My guess on what Joseph meant is something like they do around here where each year they burn down thousands of acres with some nasty chemical and plant corn. Next year they burn it down and plant soy, see, rotated.
I also have a small garden, my idea of rotation is I generally don't plant the same crop in the same spot as the year before, plus something is about always growing. Right now I have short season pole beans growing on spent corn stalks. The corn was harvested, leaves stripped and beans planted a couple weeks ago.

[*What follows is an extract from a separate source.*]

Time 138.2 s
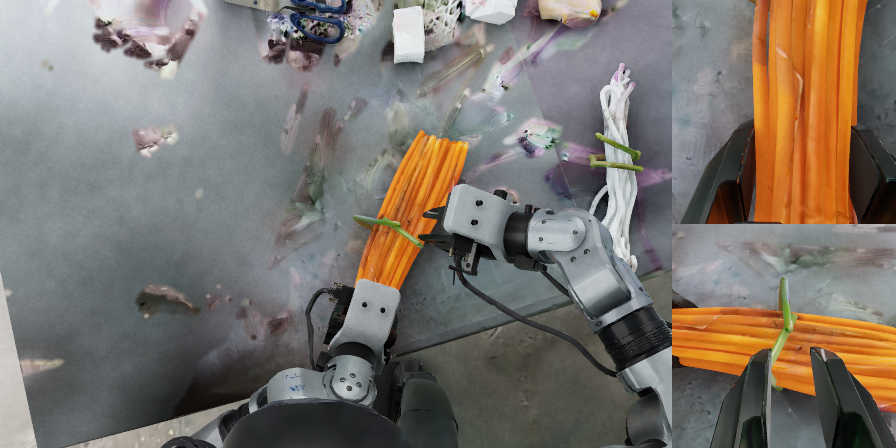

Any empty spot gets planted with something about any time there is season enough to grow it. Also plant stuff for winter cover, mostly turnips and radish. I have pounds of seed so in a few days I will just throw it pretty much everywhere to come up as it wants as things like tomatoes are harvested.
I don't
compost I just pick out spots where I throw everything and later rake off the big stuff, pitch it in another spot and plant something. Noting except what is eaten ever leaves my garden. Even diseased tomato plants are composted in place, I just plant something else where the tomatoes were the year before so I guess that also is rotation. I don't have time or inclination to worry to much over what specific thing should follow what other specific thing.
I don't till or hardly even dig, just rake if necessary and hoe a little to plant. If a bed is badly weedy I scrape it all off with a sharp hoe into the paths. Later when the crop is up I scrape it back up and toss between the rows.
I am still in awe of how much easier it is and how much better my stuff grows than back when I did use a tiller.